Restringido
Qué decir de alguien con el que no bebí
Sólo conocí a Alvite por lo que escribía, y eso es mucho o es poco, según se mire: los que nos ganamos la vida juntando palabras tenemos la curiosa tendencia a ocultarnos tras el estilo como los políticos se esconden en el humo de sus promesas. Me pidió un epílogo para «Lilas en un prado negro» (Ézaro), lo escribí, dije en la presentación del libro que para mí era un honor casi erótico rozar mis líneas con las suyas, esencialmente porque a mí me gustan mucho los escritores que escriben contra sí mismos, y él había llegado tan a fondo en el desprestigio de su personaje (y si no llegó a más fue por desidia) y en la maceración de sus más tristes y crueles momentos (reales o ficticios) que a veces, después de leer una de sus columnas, me entraban ganas de coger el tren y largarme a Santiago a beber con él unos cuantos gin-tonics, en silencio, naturalmente.
Es muy difícil escribir de alguien con el que no se ha bebido.
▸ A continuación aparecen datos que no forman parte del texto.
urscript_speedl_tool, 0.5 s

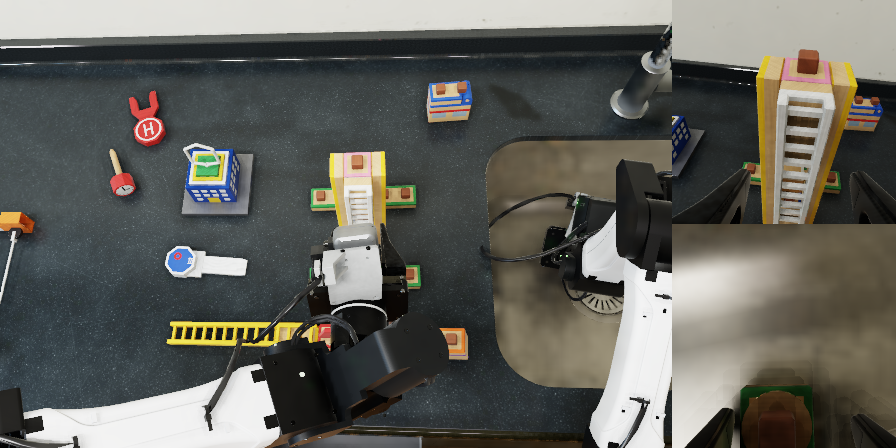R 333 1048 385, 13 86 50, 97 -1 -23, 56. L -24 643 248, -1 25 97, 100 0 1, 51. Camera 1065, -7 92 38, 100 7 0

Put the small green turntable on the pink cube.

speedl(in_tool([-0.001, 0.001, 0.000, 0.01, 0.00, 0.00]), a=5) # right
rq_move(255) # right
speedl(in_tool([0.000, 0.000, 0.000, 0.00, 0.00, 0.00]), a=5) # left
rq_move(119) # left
La única vez que nos vimos, después de la presentación de su libro en la Asociación de la Prensa, caímos en una terraza de la calle Velázquez, él pidió una infusión y yo un vino blanco y tuve la impresión de que quería irse nada más sentarse, como si le urgiera olvidarse cuanto antes de los aplausos y las lisonjas del personal, de los abrazos de terciopelo de las fans, de la pequeña gloria de aquella tarde. Él prefería las derrotas. Me hubiera gustado decirle que, sin conocerlo, le consideraba un miembro muy querido de la familia bohemia, canalla y talentosa que uno elige para andar un poco menos cojo por la vida. No se lo dije por miedo a parecerle sentimental y, por tanto, indigno de compartir con él un rincón oscuro en la barra del Savoy. Se fue enseguida, efectivamente, y yo me quedé con las ganas de reventar la noche de Madrid cogido de su brazo, aun a costa de dejar mi maltrecho hígado en el intento.
Así no se pueden escribir unas buenas líneas de nadie. Así que imagino que Alvite fue muchas cosas y sus contrarios: niebla y luz, descalabro y verticalidad, ruina y arquitectura, pesimismo radical y alegrías muy disfrazadas de inapetencias, escepticismo esplendoroso y, a veces, una chispa de esperanza disimulada entre las manchas de una gabardina muy usada o en la sábana manchada de semen después de una noche desatada con la chica de la maleta en la puerta. La melancolía envuelta en una sonrisa cínica de un mundo propio y poco accesible en el que sólo se hacía sombra él mismo. En fin, un tipo que escribía brillantes y sorprendentes frases como latigazos, frías como un cuchillo de hielo mojado en un dry martini, en servilletas de papel, en posavasos, sentado al fondo de la barra de un bar solitario, haciendo méritos para un cuadro de Edward Hopper y maldiciendo siempre la fugacidad de la noche, vengándose de las vidas que no había vivido e incluso de las que sí había vivido.
Qué vas a esperar de un tipo que una noche escribió que de la muerte sólo le preocupaba si podría aguantar mucho tiempo en la misma postura.